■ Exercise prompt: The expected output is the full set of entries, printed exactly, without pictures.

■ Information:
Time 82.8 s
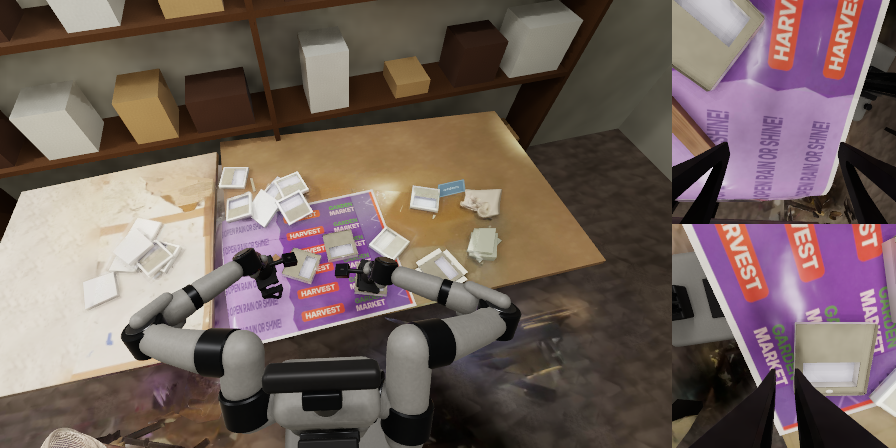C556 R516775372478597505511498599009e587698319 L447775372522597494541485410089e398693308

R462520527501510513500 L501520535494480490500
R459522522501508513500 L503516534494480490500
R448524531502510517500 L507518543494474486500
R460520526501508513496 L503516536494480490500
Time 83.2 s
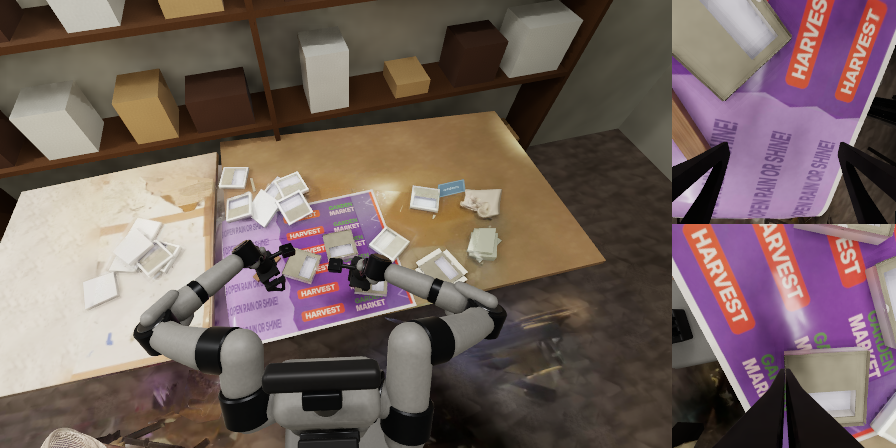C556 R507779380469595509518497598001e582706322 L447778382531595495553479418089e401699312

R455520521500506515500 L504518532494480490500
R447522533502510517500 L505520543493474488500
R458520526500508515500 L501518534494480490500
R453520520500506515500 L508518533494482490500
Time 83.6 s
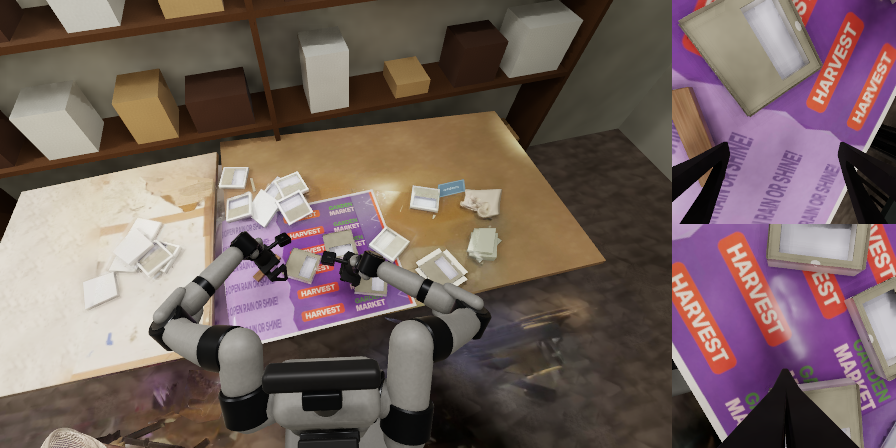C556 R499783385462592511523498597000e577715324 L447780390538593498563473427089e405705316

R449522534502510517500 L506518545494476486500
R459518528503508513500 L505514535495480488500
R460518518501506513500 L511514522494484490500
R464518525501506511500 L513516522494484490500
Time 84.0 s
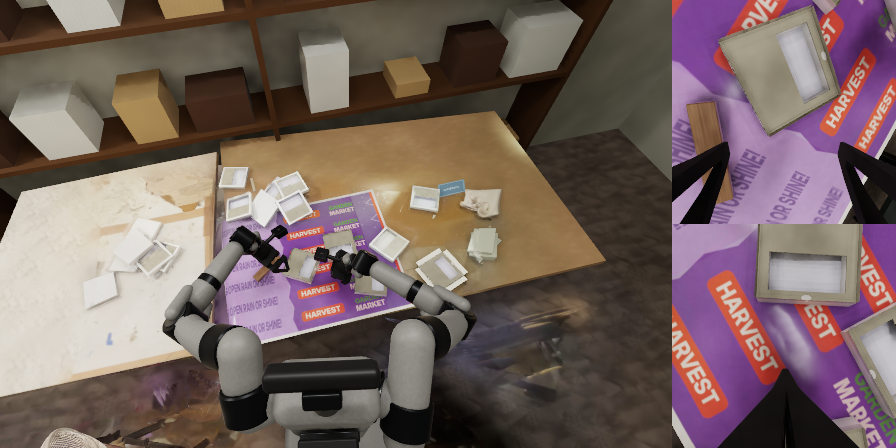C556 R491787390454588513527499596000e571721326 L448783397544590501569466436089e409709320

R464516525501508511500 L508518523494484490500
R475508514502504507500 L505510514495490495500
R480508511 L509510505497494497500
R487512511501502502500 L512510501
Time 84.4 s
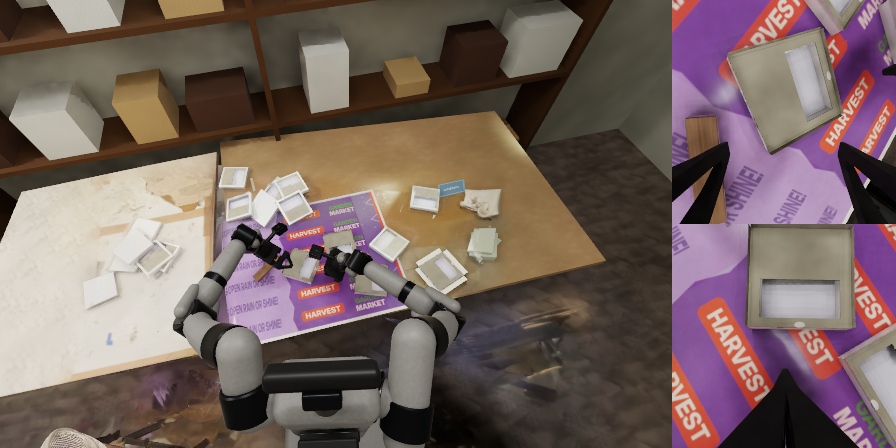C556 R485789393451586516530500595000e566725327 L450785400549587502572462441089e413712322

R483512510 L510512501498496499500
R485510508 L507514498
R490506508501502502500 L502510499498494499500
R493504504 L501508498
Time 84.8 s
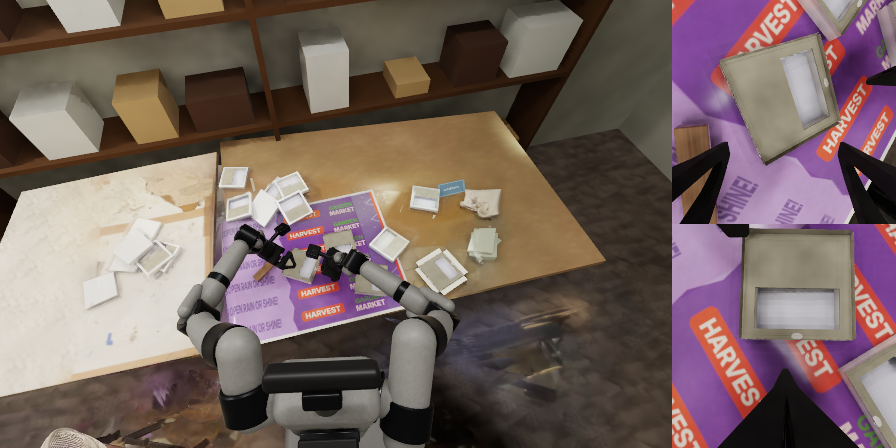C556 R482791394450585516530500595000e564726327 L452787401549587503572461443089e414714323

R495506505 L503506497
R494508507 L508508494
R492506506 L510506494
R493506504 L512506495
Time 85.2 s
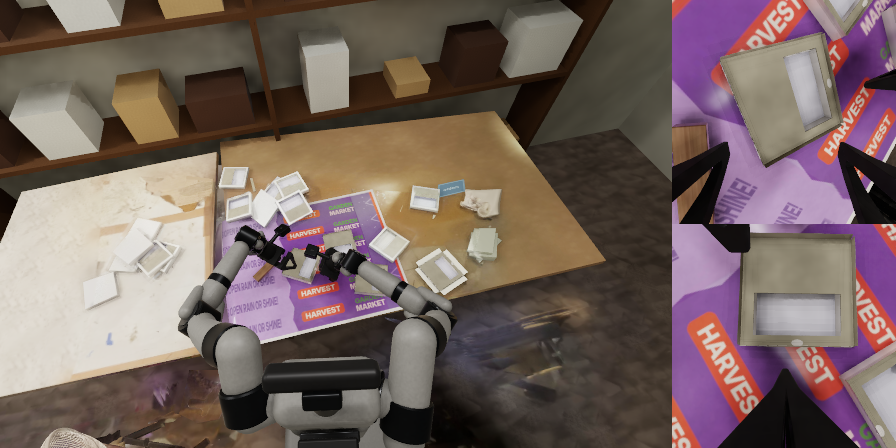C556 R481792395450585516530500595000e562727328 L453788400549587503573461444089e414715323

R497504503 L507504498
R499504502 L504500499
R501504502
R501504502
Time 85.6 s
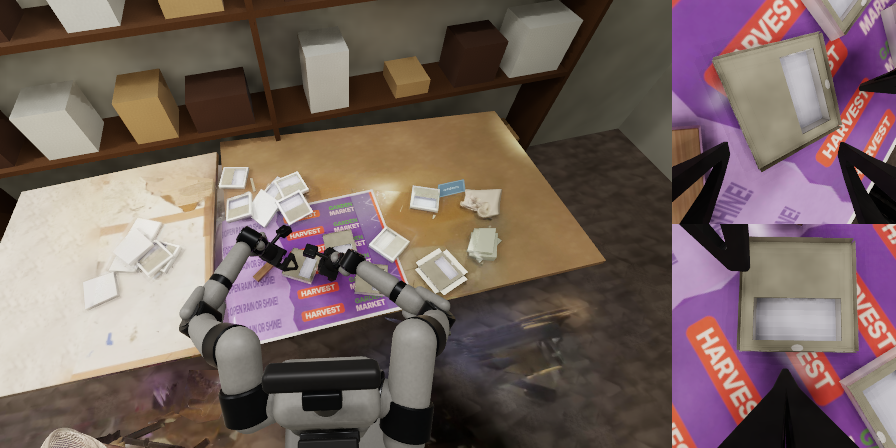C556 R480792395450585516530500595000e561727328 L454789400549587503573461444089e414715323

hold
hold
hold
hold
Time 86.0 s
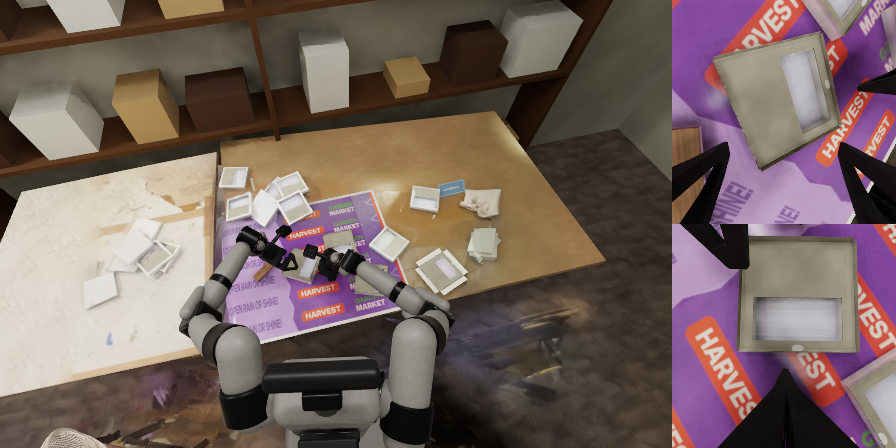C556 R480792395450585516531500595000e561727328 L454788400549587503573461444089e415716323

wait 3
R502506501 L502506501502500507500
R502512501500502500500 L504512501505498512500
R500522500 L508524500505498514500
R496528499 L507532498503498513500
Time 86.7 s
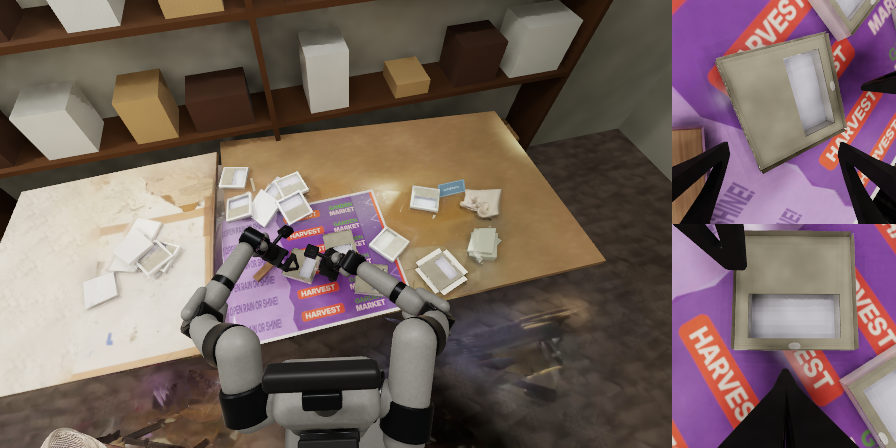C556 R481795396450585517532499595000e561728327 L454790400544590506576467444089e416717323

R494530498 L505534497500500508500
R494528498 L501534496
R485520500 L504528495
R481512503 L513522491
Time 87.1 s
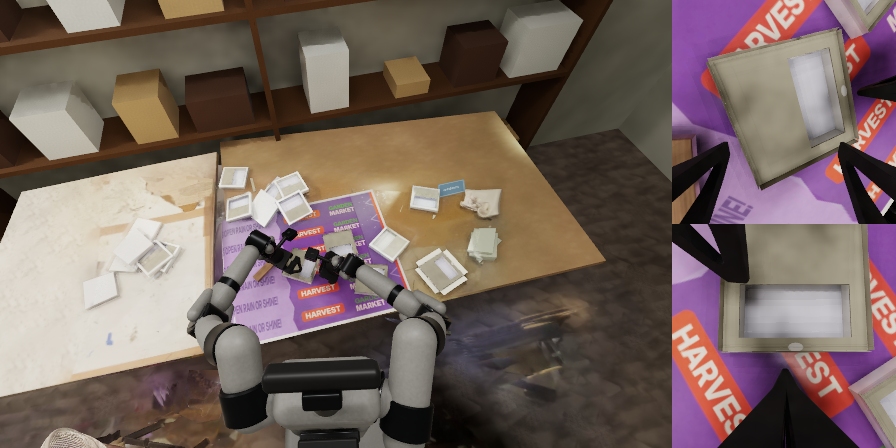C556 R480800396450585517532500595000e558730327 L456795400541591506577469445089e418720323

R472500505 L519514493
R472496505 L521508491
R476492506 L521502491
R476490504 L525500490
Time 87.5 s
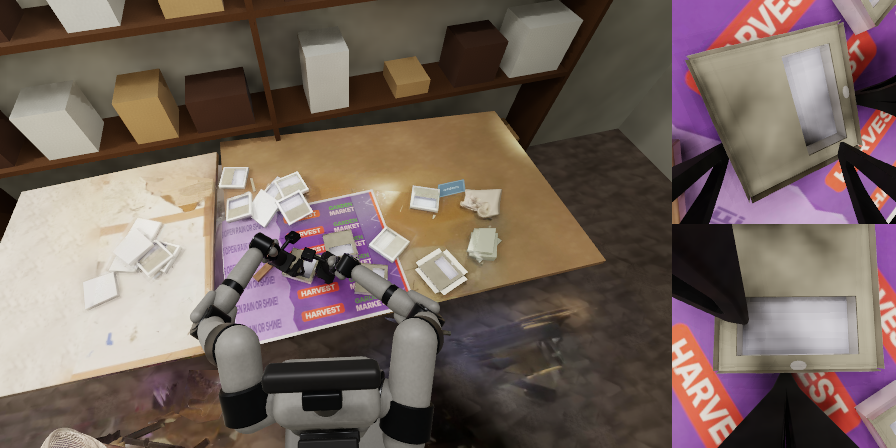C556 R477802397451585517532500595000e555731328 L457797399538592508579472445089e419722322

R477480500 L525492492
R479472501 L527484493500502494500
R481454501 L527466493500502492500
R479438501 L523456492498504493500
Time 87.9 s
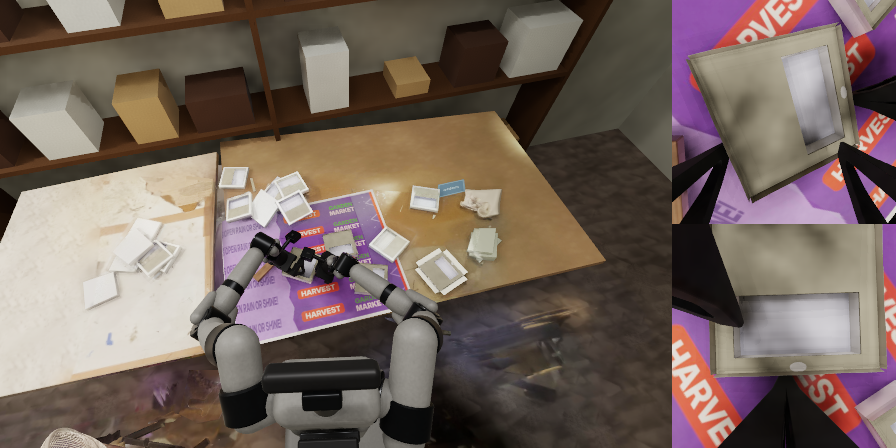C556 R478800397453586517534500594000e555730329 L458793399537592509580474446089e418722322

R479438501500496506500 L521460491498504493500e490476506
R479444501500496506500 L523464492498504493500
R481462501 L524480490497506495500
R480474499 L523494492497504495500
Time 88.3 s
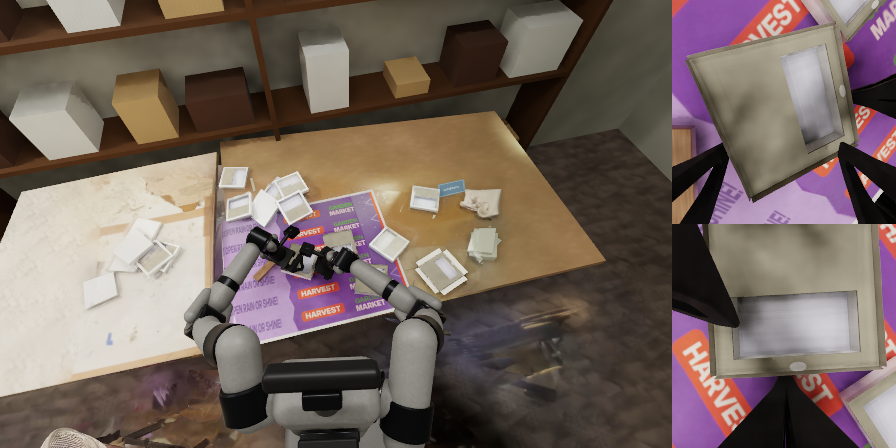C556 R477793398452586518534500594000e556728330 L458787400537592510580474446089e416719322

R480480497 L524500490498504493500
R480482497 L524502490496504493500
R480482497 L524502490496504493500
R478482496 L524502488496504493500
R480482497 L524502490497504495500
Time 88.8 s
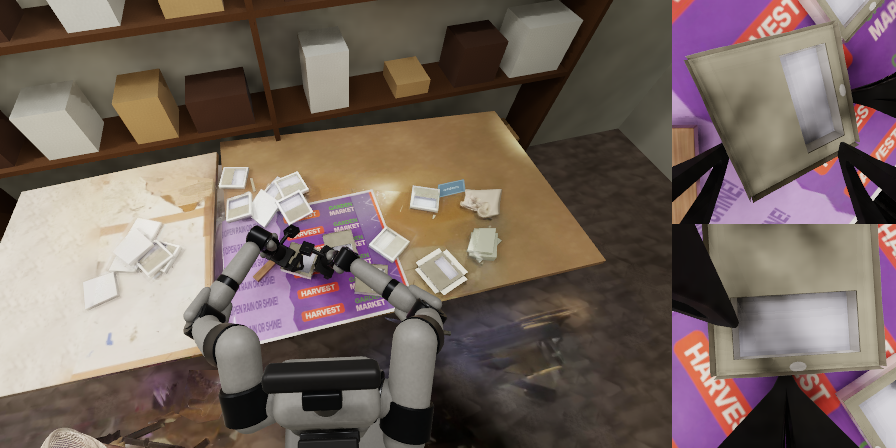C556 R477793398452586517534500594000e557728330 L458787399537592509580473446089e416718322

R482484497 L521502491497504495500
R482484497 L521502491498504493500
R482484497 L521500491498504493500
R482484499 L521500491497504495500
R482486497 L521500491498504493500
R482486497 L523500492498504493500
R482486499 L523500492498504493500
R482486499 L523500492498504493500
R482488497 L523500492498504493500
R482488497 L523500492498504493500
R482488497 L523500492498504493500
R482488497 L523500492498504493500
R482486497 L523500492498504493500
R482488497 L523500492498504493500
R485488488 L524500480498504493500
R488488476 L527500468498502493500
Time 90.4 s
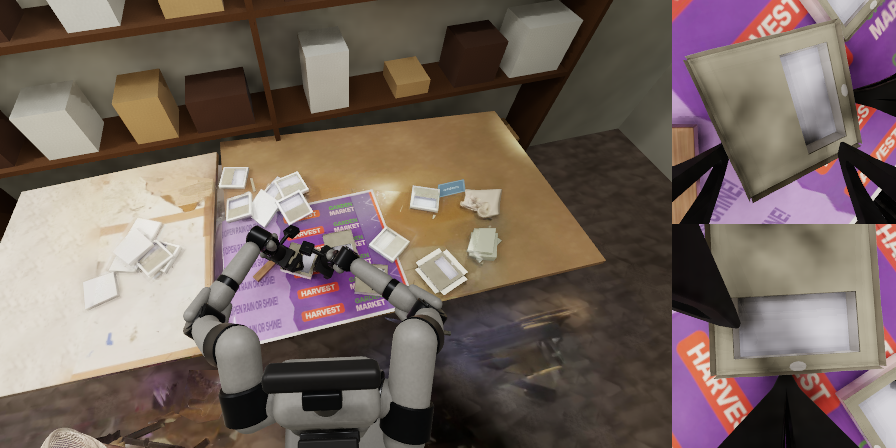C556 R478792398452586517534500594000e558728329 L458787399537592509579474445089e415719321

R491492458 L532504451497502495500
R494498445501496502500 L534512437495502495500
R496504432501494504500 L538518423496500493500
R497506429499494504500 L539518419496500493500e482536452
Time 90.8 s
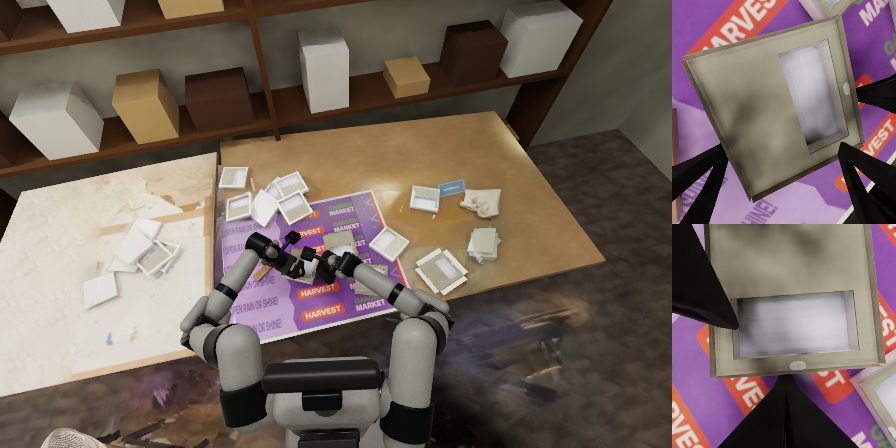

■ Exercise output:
Time 82.8 s
C556 R516775372478597505511498599009e587698319 L447775372522597494541485410089e398693308

R462520527501510513500 L501520535494480490500
R459522522501508513500 L503516534494480490500
R448524531502510517500 L507518543494474486500
R460520526501508513496 L503516536494480490500
Time 83.2 s
C556 R507779380469595509518497598001e582706322 L447778382531595495553479418089e401699312

R455520521500506515500 L504518532494480490500
R447522533502510517500 L505520543493474488500
R458520526500508515500 L501518534494480490500
R453520520500506515500 L508518533494482490500
Time 83.6 s
C556 R499783385462592511523498597000e577715324 L447780390538593498563473427089e405705316

R449522534502510517500 L506518545494476486500
R459518528503508513500 L505514535495480488500
R460518518501506513500 L511514522494484490500
R464518525501506511500 L513516522494484490500
Time 84.0 s
C556 R491787390454588513527499596000e571721326 L448783397544590501569466436089e409709320

R464516525501508511500 L508518523494484490500
R475508514502504507500 L505510514495490495500
R480508511 L509510505497494497500
R487512511501502502500 L512510501
Time 84.4 s
C556 R485789393451586516530500595000e566725327 L450785400549587502572462441089e413712322

R483512510 L510512501498496499500
R485510508 L507514498
R490506508501502502500 L502510499498494499500
R493504504 L501508498
Time 84.8 s
C556 R482791394450585516530500595000e564726327 L452787401549587503572461443089e414714323

R495506505 L503506497
R494508507 L508508494
R492506506 L510506494
R493506504 L512506495
Time 85.2 s
C556 R481792395450585516530500595000e562727328 L453788400549587503573461444089e414715323

R497504503 L507504498
R499504502 L504500499
R501504502
R501504502
Time 85.6 s
C556 R480792395450585516530500595000e561727328 L454789400549587503573461444089e414715323

hold
hold
hold
hold
Time 86.0 s
C556 R480792395450585516531500595000e561727328 L454788400549587503573461444089e415716323

wait 3
R502506501 L502506501502500507500
R502512501500502500500 L504512501505498512500
R500522500 L508524500505498514500
R496528499 L507532498503498513500
Time 86.7 s
C556 R481795396450585517532499595000e561728327 L454790400544590506576467444089e416717323

R494530498 L505534497500500508500
R494528498 L501534496
R485520500 L504528495
R481512503 L513522491
Time 87.1 s
C556 R480800396450585517532500595000e558730327 L456795400541591506577469445089e418720323

R472500505 L519514493
R472496505 L521508491
R476492506 L521502491
R476490504 L525500490
Time 87.5 s
C556 R477802397451585517532500595000e555731328 L457797399538592508579472445089e419722322

R477480500 L525492492
R479472501 L527484493500502494500
R481454501 L527466493500502492500
R479438501 L523456492498504493500
Time 87.9 s
C556 R478800397453586517534500594000e555730329 L458793399537592509580474446089e418722322

R479438501500496506500 L521460491498504493500e490476506
R479444501500496506500 L523464492498504493500
R481462501 L524480490497506495500
R480474499 L523494492497504495500
Time 88.3 s
C556 R477793398452586518534500594000e556728330 L458787400537592510580474446089e416719322

R480480497 L524500490498504493500
R480482497 L524502490496504493500
R480482497 L524502490496504493500
R478482496 L524502488496504493500
R480482497 L524502490497504495500
Time 88.8 s
C556 R477793398452586517534500594000e557728330 L458787399537592509580473446089e416718322

R482484497 L521502491497504495500
R482484497 L521502491498504493500
R482484497 L521500491498504493500
R482484499 L521500491497504495500
R482486497 L521500491498504493500
R482486497 L523500492498504493500
R482486499 L523500492498504493500
R482486499 L523500492498504493500
R482488497 L523500492498504493500
R482488497 L523500492498504493500
R482488497 L523500492498504493500
R482488497 L523500492498504493500
R482486497 L523500492498504493500
R482488497 L523500492498504493500
R485488488 L524500480498504493500
R488488476 L527500468498502493500
Time 90.4 s
C556 R478792398452586517534500594000e558728329 L458787399537592509579474445089e415719321

R491492458 L532504451497502495500
R494498445501496502500 L534512437495502495500
R496504432501494504500 L538518423496500493500
R497506429499494504500 L539518419496500493500e482536452
Time 90.8 s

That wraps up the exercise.